Mikel Arteta, Pierre-Emerick Aubameyang, dan analis Premier League beramai-ramai memuji Martinelli. Arsenal layak dipuji karena bisa mendatangkan pemain potensial yang sudah membuktikan kemampuannya.
Uniknya, proses perekrutan Martinelli terbilang klasik di dunia sepak bola modern ini. Apa maksudnya? Baca halaman berikutnya ya, Bolaneters!
Pemandu Bakat
Menurut Goal internasional, Martinelli adalah produk dari pemandu bakat the Gunners, Francis Cagigao. Nama Francis mungkin tidak terlalu dikenal, tapi dialah kepala rekrutmen internasional Arsenal.
Di era sepak bola modern, pekerjaan rekrutmen sebenarnya sudah dipermudah dengan adanya agen sepak bola. Profesi pemandu bakat mulai tersisih, sebab klub bisa menghubungi agen tertentu untuk mendapatkan pemain yang sesuai dengan kriteria mereka.
Kendati demikian, menggunakan agen tidak selalu tepat, meski jelas yang paling mudah. Pada kasus Martinelli, Arsenal menggunakan cara-cara lama untuk mengubek-ubek sepak bola Brasil dan menemukan bibit muda bernama Martinelli.
Betapa tidak, satu tahun yang lau mungkin tidak ada yang mengenal nama Martinelli. Dia merupakan bocah yang bermain untuk Ituano, klub Brasil yang jelas tidak sebesar Santos atau Flamengo.
Salah Satu Keputusan Terbaik Arsenal?
Selain status bermain untuk klub kecil, bakat Martinelli pun terus diragukan.
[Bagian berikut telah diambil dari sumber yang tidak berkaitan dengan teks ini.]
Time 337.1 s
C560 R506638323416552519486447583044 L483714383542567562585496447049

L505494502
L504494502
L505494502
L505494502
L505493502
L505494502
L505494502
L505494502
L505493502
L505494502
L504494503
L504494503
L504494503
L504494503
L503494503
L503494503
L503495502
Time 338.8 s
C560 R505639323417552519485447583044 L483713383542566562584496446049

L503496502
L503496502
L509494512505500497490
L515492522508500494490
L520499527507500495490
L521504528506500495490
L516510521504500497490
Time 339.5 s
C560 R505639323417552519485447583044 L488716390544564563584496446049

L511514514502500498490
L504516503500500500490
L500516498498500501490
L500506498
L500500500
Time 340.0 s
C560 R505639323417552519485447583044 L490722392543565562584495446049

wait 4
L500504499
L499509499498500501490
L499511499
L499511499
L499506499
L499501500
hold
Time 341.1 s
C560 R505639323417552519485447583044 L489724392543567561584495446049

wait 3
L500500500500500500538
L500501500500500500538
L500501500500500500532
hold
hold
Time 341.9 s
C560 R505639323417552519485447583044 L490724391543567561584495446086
Dia tidak sehebat Vinicius Junior atau Rodrygo Goes, yang bisa mencuri perhatian Real Madrid.
Martinelli bahkan pernah berlatih bersama akademi Manchester United, bahkan main bareng Mason Greenwood. Dia juga pernah merasakan latihan bersama akademi Barcelona, La Masia yang begitu terkenal..
Biar begitu, MU dan Barcelona mengabaikan Martinelli begitu saja. Dua klub besar ini tidak tertarik, bahkan mungkin sudah melupakan Martinelli.
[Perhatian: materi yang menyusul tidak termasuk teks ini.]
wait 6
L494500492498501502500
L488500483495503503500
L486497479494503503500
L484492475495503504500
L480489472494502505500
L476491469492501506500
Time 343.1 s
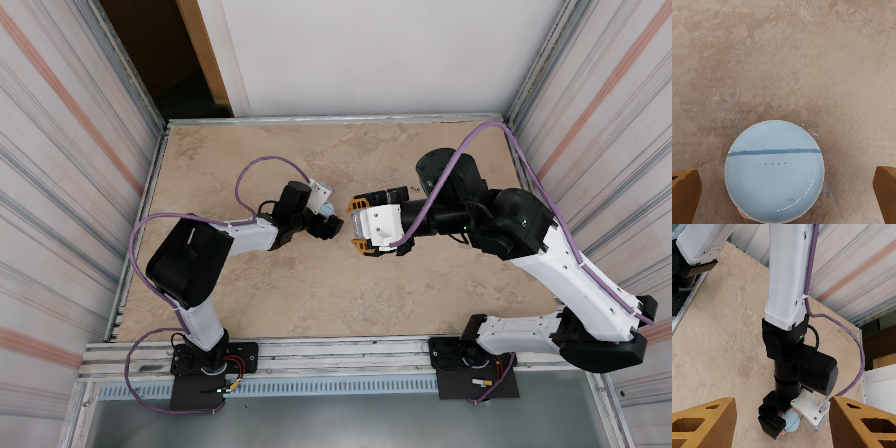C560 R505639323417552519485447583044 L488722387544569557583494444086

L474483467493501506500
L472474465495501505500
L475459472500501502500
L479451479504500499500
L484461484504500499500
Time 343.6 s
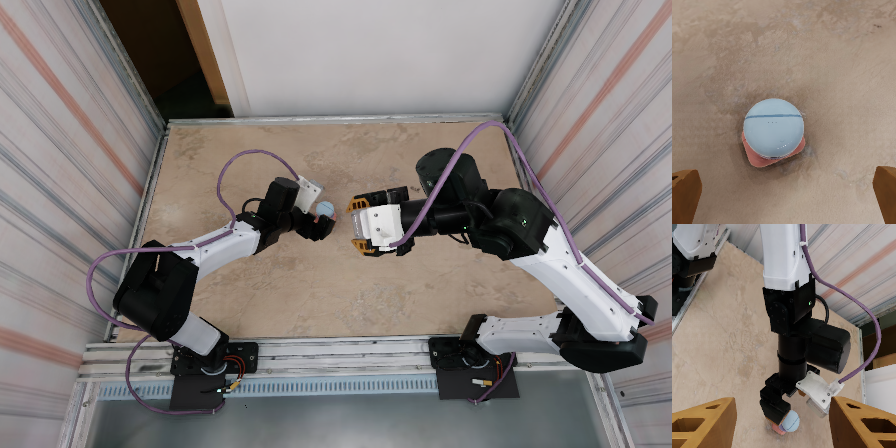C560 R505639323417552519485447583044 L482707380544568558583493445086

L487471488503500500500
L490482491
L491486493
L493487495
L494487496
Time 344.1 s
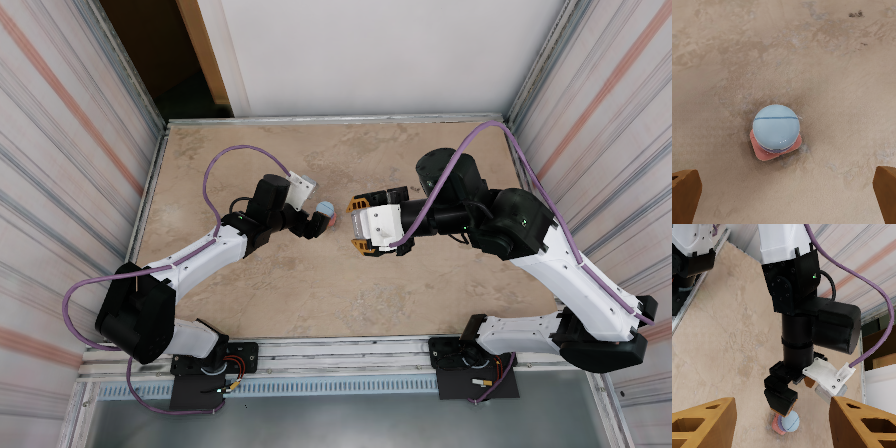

Arsenal, diam-diam, tanpa pendekatan apa pun, tiba-tiba bergerak cepat mendatangkan Martinelli. Enam bulan kemudian, Martinelli mungkin merupakan salah satu keputusan transfer terbaik Arsenal.
Cara Konvensional
Pembuktian Martinelli ini seharusnya mengingatkan Arsenal bahwa menggunakan cara-cara konvensional untuk mendatangkan pemain tidak selalu buruk. Martinelli adalah bukti kecerdikan pemandu bakat mereka.
Sulit menilai berapa besar nilai jual Martinelli sekarang, tapi jelas jauh lebih mahal dari 6 juta poundsterling yang dikeluarkan Arsenal musim panas lalu. Dari sisi bisnis, transfer seperti ini juga menguntungkan.
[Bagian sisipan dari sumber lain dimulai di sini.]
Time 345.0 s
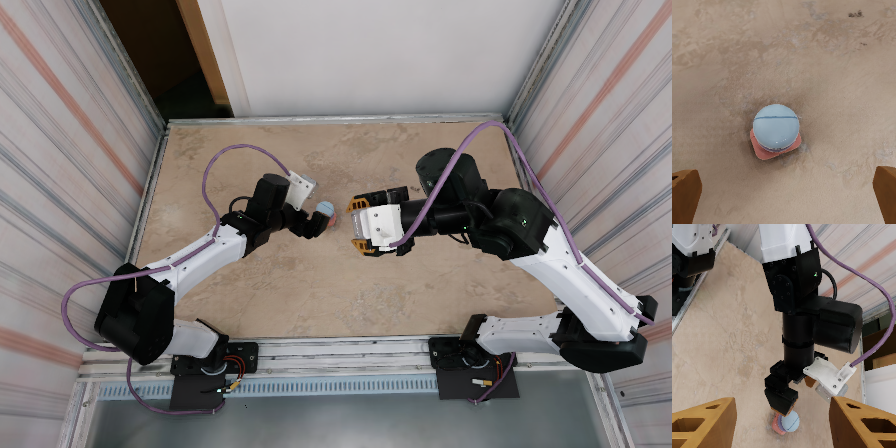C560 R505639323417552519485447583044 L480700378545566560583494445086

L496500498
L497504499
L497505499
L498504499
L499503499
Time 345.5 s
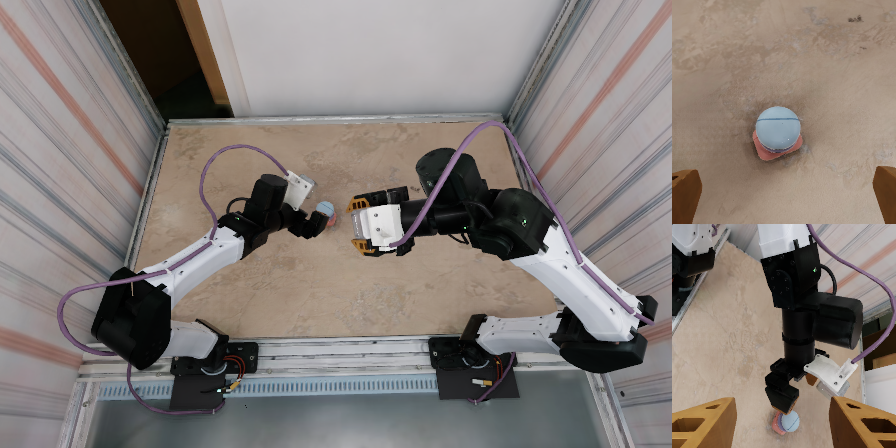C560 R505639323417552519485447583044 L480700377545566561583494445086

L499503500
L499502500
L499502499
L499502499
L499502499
Alhasil, mengingat skuad Arsenal yang sekarang masih perlu diperbaiki, mungkin Mikel Arteta bakal meminta pemandu bakat Arsenal untuk menemukan calon bintang lainnya yang siap memberikan kejutan.
Sumber: Goal
Baca ini juga ya!
- Gabriel Martinelli Diklaim Bakal Jadi Striker Masa Depan Arsenal
- Lini Pertahanan Menyedihkan, Arsenal Didesak Segera Beli Bek Baru
- Dani Ceballos Bulatkan Tekad Tinggalkan Arsenal
- Inikah Pengganti Pierre-Emerick Aubameyang di Skuat Arsenal?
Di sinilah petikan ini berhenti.